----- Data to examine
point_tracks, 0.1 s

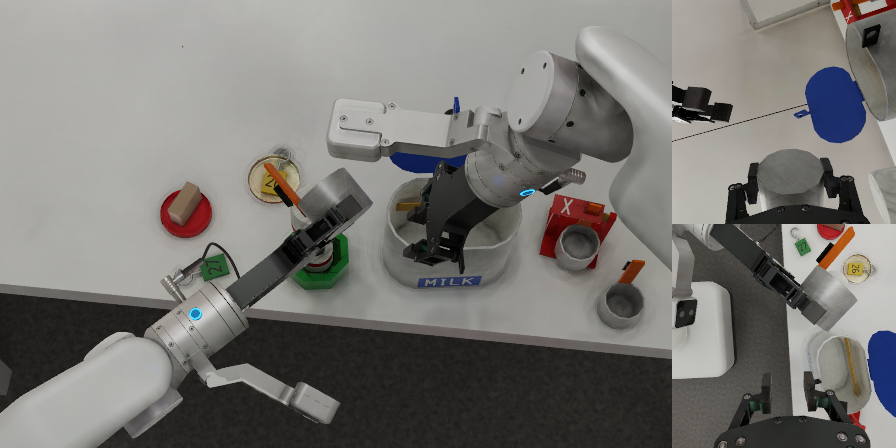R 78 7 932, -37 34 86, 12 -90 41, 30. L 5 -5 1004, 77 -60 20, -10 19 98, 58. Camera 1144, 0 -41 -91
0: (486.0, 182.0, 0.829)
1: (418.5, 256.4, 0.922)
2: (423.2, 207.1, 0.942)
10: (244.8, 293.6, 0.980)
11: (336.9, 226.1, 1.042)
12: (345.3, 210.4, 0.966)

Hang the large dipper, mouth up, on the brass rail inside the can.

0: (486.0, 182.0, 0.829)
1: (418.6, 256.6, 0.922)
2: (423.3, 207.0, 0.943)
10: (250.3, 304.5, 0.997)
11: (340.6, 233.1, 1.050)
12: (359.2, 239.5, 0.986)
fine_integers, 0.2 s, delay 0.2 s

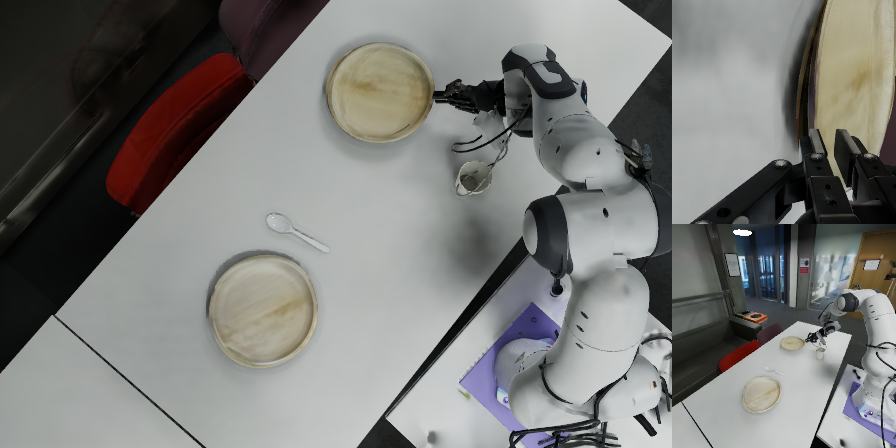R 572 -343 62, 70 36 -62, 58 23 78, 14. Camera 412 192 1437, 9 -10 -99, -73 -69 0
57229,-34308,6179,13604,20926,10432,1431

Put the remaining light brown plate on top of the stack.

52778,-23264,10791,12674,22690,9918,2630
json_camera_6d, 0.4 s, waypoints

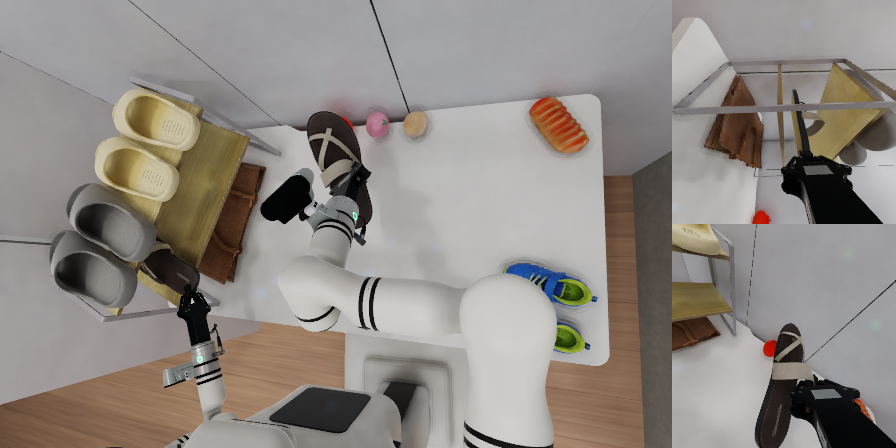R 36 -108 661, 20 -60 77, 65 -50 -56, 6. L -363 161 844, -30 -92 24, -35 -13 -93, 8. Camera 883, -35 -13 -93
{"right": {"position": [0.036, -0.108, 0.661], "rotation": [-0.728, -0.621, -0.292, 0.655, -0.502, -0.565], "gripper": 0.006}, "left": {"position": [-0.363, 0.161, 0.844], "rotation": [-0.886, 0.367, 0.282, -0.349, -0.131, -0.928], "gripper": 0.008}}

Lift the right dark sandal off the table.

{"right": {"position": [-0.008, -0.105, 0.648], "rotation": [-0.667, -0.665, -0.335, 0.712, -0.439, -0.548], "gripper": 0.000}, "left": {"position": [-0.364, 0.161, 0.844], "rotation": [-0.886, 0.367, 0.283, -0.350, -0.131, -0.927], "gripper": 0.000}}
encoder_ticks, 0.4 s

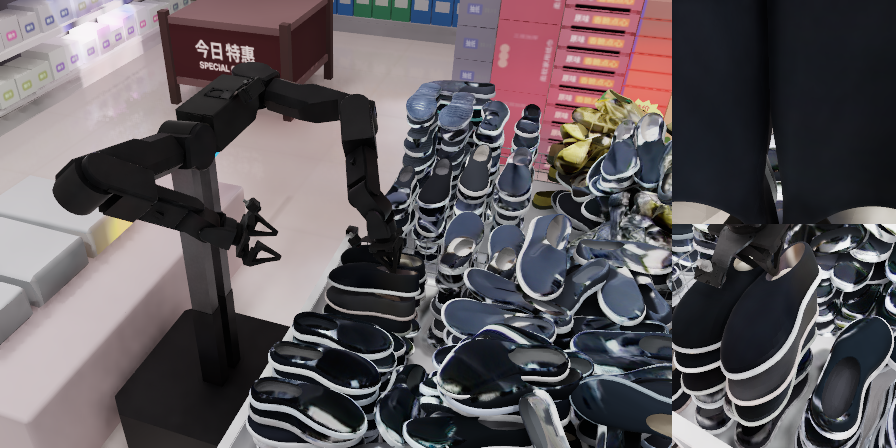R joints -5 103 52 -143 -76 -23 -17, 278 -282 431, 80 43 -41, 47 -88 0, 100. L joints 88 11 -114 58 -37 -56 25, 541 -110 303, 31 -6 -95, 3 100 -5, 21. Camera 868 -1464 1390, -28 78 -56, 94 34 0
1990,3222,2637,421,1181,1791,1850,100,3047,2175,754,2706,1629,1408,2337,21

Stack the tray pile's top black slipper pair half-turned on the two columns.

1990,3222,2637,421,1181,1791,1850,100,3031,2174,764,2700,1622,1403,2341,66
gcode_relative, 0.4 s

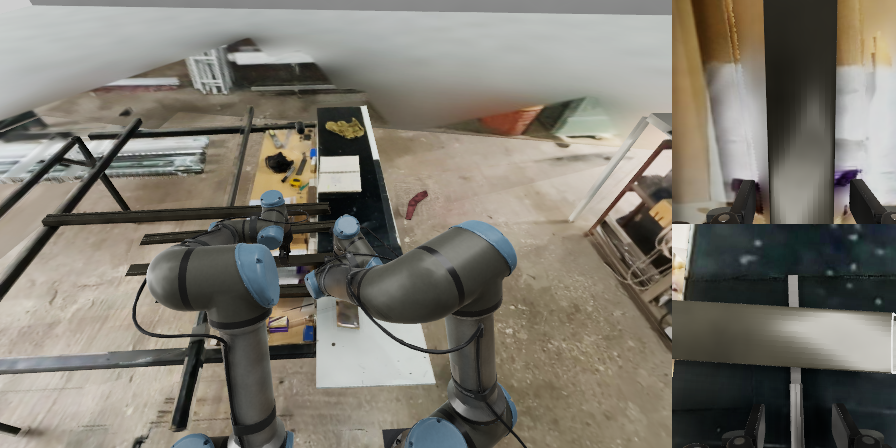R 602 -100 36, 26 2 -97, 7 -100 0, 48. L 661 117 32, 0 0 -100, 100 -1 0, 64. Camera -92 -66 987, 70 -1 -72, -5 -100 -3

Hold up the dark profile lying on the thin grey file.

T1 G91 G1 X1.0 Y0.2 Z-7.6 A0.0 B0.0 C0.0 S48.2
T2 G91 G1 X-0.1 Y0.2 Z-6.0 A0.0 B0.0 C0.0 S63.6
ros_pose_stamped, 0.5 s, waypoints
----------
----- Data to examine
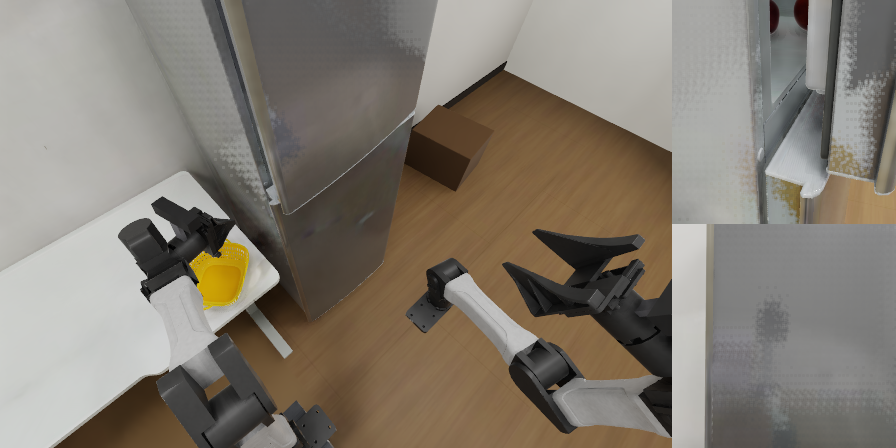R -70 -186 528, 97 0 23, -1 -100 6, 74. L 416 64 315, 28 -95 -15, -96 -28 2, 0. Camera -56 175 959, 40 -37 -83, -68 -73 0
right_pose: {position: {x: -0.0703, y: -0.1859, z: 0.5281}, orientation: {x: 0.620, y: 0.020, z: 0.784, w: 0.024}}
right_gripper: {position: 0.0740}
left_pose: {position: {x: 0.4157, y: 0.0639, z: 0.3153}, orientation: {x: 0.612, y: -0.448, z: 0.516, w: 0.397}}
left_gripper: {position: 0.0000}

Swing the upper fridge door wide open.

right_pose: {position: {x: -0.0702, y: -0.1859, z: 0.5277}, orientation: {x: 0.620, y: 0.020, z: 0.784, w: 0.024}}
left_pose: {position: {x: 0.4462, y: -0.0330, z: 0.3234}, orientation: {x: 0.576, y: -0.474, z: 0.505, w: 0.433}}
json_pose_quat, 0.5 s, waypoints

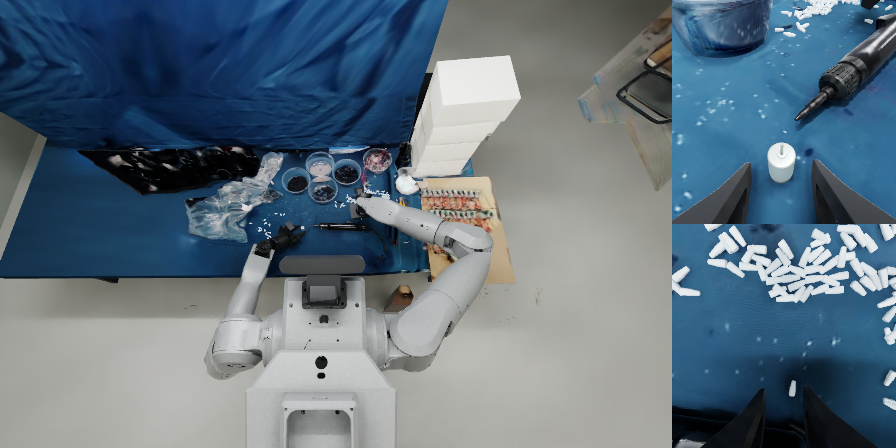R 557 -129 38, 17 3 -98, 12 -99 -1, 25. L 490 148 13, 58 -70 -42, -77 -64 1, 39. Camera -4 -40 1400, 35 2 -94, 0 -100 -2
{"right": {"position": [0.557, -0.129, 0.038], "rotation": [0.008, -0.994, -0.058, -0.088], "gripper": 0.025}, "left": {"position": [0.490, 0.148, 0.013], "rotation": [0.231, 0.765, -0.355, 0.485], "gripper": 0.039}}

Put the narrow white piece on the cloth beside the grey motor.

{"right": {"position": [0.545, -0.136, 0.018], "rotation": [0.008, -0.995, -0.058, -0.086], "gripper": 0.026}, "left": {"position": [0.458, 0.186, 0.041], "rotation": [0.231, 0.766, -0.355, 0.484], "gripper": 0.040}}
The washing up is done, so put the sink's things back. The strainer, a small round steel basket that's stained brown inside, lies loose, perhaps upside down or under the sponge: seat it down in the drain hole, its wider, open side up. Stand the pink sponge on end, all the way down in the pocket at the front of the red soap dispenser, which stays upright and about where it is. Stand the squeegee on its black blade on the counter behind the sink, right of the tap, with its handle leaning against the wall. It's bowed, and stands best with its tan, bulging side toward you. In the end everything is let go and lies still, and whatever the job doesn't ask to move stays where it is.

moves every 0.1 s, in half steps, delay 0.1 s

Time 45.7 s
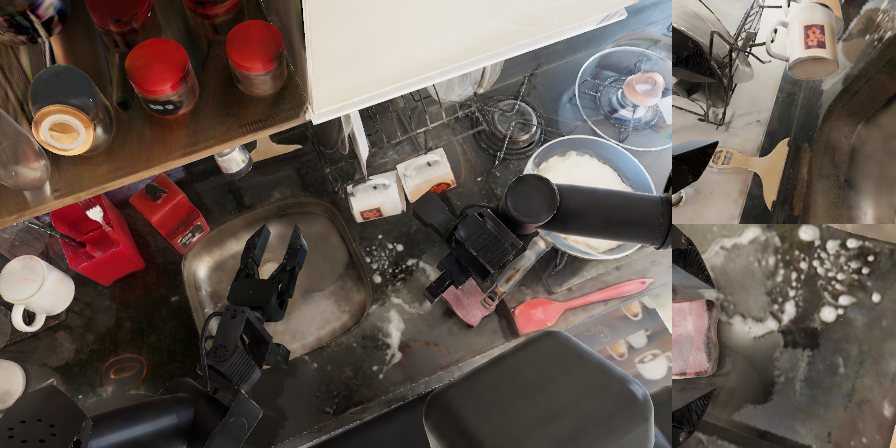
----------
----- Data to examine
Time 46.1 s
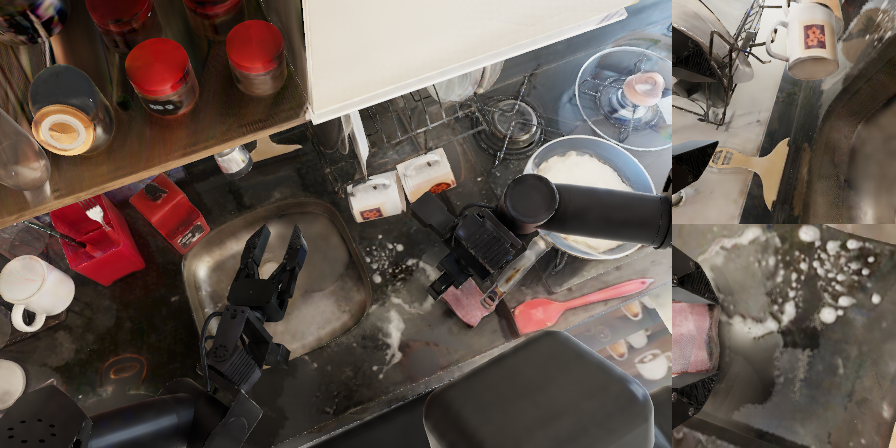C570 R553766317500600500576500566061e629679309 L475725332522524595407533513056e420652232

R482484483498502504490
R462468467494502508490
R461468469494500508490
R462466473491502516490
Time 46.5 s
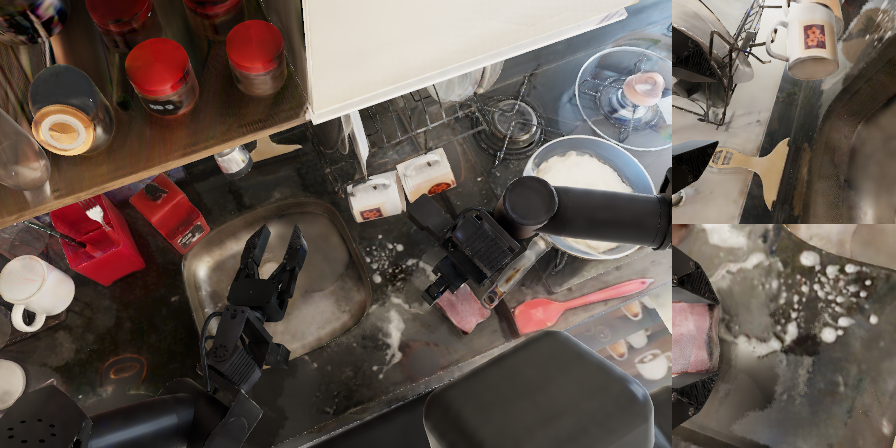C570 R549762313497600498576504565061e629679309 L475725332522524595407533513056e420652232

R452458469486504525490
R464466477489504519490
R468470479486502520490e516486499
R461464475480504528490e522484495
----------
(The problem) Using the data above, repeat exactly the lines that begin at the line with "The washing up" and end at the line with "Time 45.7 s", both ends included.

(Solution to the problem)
The washing up is done, so put the sink's things back. The strainer, a small round steel basket that's stained brown inside, lies loose, perhaps upside down or under the sponge: seat it down in the drain hole, its wider, open side up. Stand the pink sponge on end, all the way down in the pocket at the front of the red soap dispenser, which stays upright and about where it is. Stand the squeegee on its black blade on the counter behind the sink, right of the tap, with its handle leaning against the wall. It's bowed, and stands best with its tan, bulging side toward you. In the end everything is let go and lies still, and whatever the job doesn't ask to move stays where it is.

moves every 0.1 s, in half steps, delay 0.1 s

Time 45.7 s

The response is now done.